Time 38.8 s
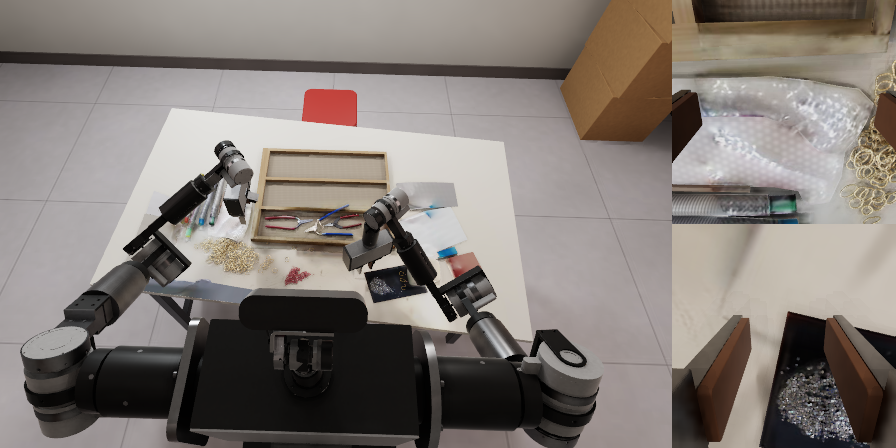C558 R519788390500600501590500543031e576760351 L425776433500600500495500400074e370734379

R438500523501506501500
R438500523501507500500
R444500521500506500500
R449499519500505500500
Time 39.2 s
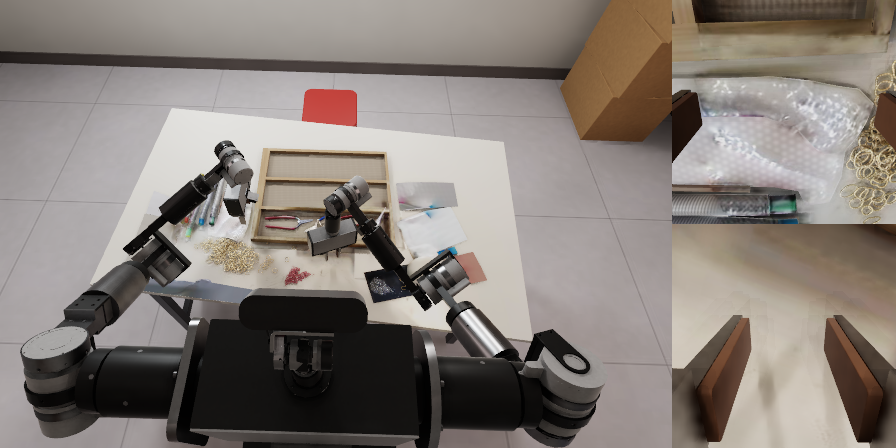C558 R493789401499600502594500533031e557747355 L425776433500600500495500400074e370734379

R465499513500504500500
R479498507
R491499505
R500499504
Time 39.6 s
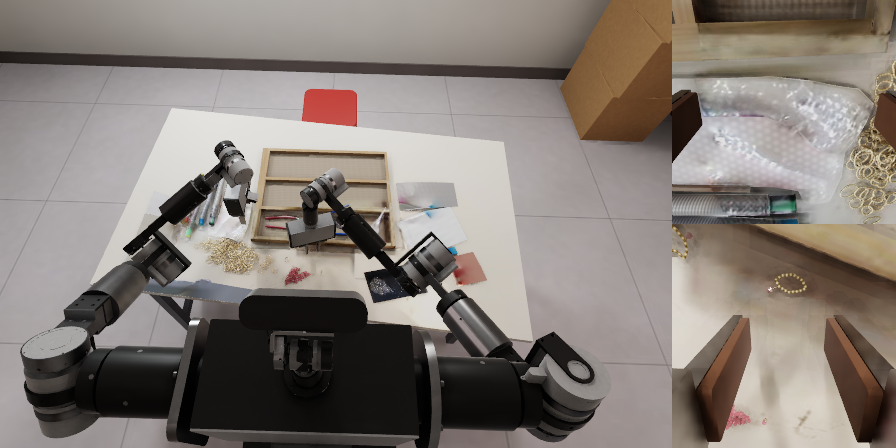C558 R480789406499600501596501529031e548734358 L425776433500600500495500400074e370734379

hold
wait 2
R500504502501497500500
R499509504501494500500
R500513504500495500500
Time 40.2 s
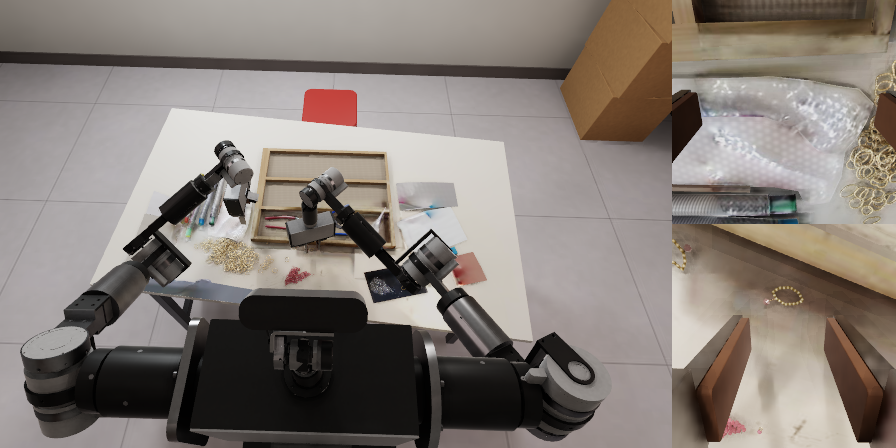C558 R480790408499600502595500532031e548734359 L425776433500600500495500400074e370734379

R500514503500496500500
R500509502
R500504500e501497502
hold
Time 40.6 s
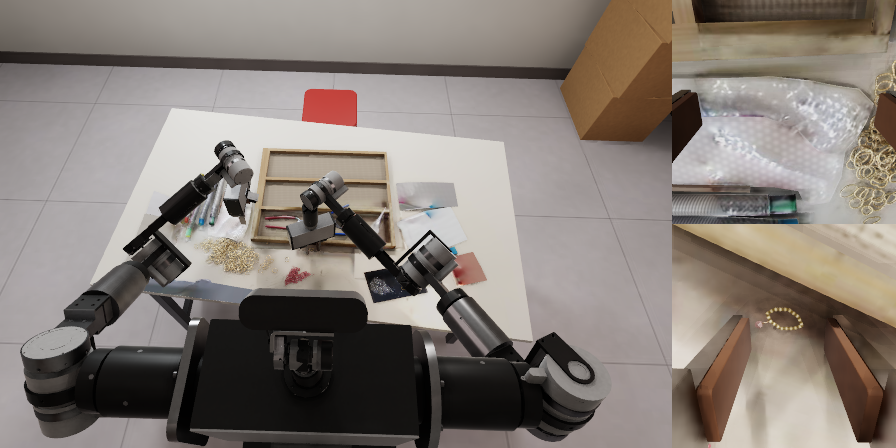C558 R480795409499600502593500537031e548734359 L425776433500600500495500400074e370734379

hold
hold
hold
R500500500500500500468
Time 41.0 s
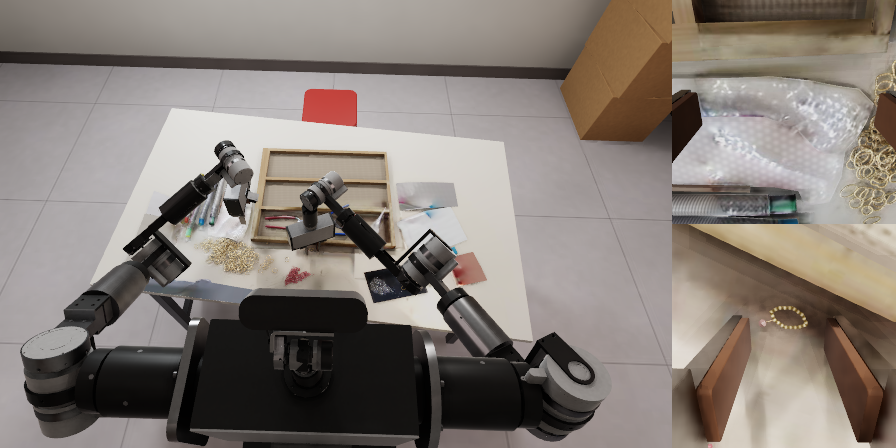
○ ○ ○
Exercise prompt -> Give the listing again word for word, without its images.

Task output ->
Time 38.8 s
C558 R519788390500600501590500543031e576760351 L425776433500600500495500400074e370734379

R438500523501506501500
R438500523501507500500
R444500521500506500500
R449499519500505500500
Time 39.2 s
C558 R493789401499600502594500533031e557747355 L425776433500600500495500400074e370734379

R465499513500504500500
R479498507
R491499505
R500499504
Time 39.6 s
C558 R480789406499600501596501529031e548734358 L425776433500600500495500400074e370734379

hold
wait 2
R500504502501497500500
R499509504501494500500
R500513504500495500500
Time 40.2 s
C558 R480790408499600502595500532031e548734359 L425776433500600500495500400074e370734379

R500514503500496500500
R500509502
R500504500e501497502
hold
Time 40.6 s
C558 R480795409499600502593500537031e548734359 L425776433500600500495500400074e370734379

hold
hold
hold
R500500500500500500468
Time 41.0 s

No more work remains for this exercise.